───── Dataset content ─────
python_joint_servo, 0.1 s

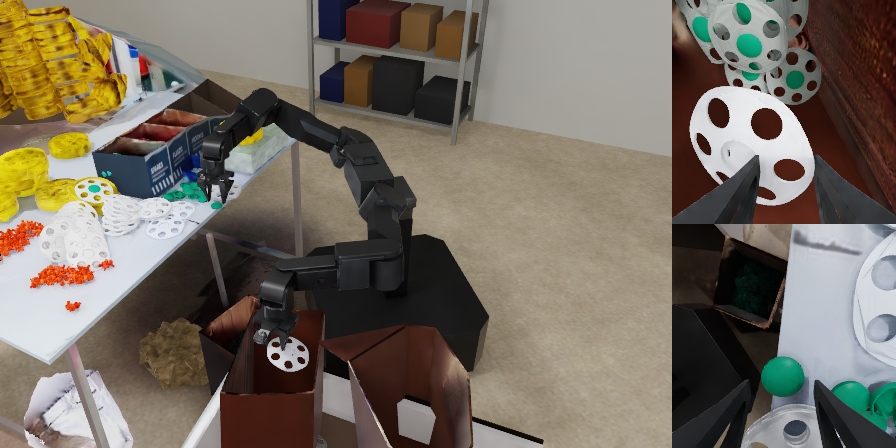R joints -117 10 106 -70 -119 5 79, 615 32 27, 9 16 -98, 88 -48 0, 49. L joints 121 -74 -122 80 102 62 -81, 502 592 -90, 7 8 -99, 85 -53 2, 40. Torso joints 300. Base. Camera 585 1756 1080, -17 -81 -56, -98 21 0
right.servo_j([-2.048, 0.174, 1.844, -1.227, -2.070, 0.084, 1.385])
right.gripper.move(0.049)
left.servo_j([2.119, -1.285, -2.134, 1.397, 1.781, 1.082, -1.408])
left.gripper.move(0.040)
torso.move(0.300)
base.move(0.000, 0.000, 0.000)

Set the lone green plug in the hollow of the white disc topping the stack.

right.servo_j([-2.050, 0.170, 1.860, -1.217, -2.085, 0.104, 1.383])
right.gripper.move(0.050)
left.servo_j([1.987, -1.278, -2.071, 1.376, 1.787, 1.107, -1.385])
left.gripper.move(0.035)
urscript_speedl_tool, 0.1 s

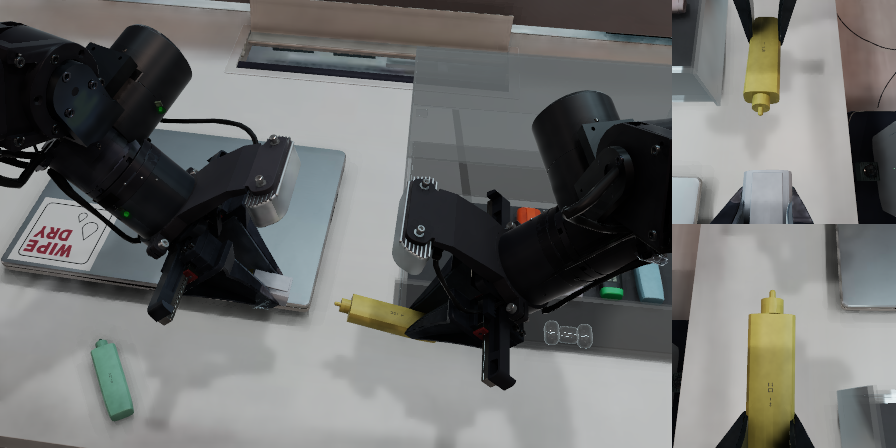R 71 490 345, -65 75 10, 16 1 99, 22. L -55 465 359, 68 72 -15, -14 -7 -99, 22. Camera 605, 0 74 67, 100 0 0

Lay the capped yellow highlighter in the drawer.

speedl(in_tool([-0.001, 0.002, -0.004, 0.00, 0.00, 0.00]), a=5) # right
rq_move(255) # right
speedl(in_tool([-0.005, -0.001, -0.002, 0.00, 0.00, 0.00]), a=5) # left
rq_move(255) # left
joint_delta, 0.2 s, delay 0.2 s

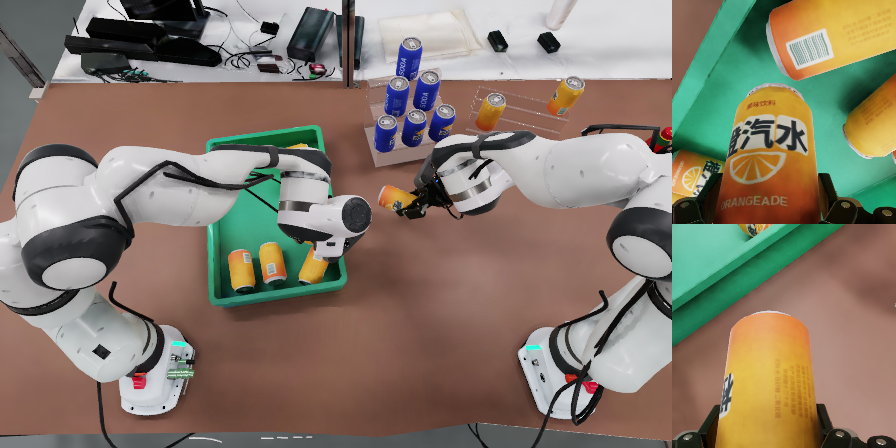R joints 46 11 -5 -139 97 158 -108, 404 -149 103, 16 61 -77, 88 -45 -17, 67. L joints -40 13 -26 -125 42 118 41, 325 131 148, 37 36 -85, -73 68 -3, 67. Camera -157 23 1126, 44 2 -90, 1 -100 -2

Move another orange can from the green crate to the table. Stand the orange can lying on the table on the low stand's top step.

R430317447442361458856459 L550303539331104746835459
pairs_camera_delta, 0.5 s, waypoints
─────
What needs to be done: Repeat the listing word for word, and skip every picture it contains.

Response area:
python_joint_servo, 0.1 s

R joints -117 10 106 -70 -119 5 79, 615 32 27, 9 16 -98, 88 -48 0, 49. L joints 121 -74 -122 80 102 62 -81, 502 592 -90, 7 8 -99, 85 -53 2, 40. Torso joints 300. Base. Camera 585 1756 1080, -17 -81 -56, -98 21 0
right.servo_j([-2.048, 0.174, 1.844, -1.227, -2.070, 0.084, 1.385])
right.gripper.move(0.049)
left.servo_j([2.119, -1.285, -2.134, 1.397, 1.781, 1.082, -1.408])
left.gripper.move(0.040)
torso.move(0.300)
base.move(0.000, 0.000, 0.000)

Set the lone green plug in the hollow of the white disc topping the stack.

right.servo_j([-2.050, 0.170, 1.860, -1.217, -2.085, 0.104, 1.383])
right.gripper.move(0.050)
left.servo_j([1.987, -1.278, -2.071, 1.376, 1.787, 1.107, -1.385])
left.gripper.move(0.035)
urscript_speedl_tool, 0.1 s

R 71 490 345, -65 75 10, 16 1 99, 22. L -55 465 359, 68 72 -15, -14 -7 -99, 22. Camera 605, 0 74 67, 100 0 0

Lay the capped yellow highlighter in the drawer.

speedl(in_tool([-0.001, 0.002, -0.004, 0.00, 0.00, 0.00]), a=5) # right
rq_move(255) # right
speedl(in_tool([-0.005, -0.001, -0.002, 0.00, 0.00, 0.00]), a=5) # left
rq_move(255) # left
joint_delta, 0.2 s, delay 0.2 s

R joints 46 11 -5 -139 97 158 -108, 404 -149 103, 16 61 -77, 88 -45 -17, 67. L joints -40 13 -26 -125 42 118 41, 325 131 148, 37 36 -85, -73 68 -3, 67. Camera -157 23 1126, 44 2 -90, 1 -100 -2

Move another orange can from the green crate to the table. Stand the orange can lying on the table on the low stand's top step.

R430317447442361458856459 L550303539331104746835459
pairs_camera_delta, 0.5 s, waypoints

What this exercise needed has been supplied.